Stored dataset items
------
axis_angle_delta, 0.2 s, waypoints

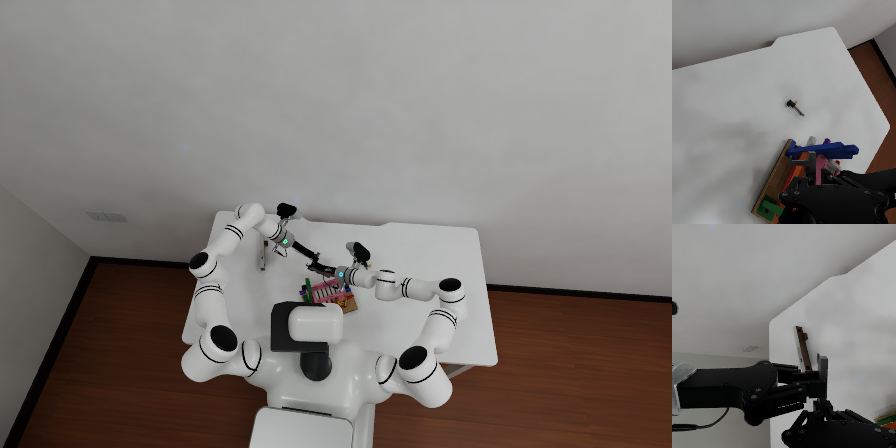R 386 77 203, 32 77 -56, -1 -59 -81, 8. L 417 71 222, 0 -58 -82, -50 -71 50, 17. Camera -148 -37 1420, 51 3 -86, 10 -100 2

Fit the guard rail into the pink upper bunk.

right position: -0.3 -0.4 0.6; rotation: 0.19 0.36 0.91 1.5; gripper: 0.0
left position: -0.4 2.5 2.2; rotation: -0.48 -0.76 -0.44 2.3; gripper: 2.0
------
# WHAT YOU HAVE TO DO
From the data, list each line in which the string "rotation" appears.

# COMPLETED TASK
right position: -0.3 -0.4 0.6; rotation: 0.19 0.36 0.91 1.5; gripper: 0.0
left position: -0.4 2.5 2.2; rotation: -0.48 -0.76 -0.44 2.3; gripper: 2.0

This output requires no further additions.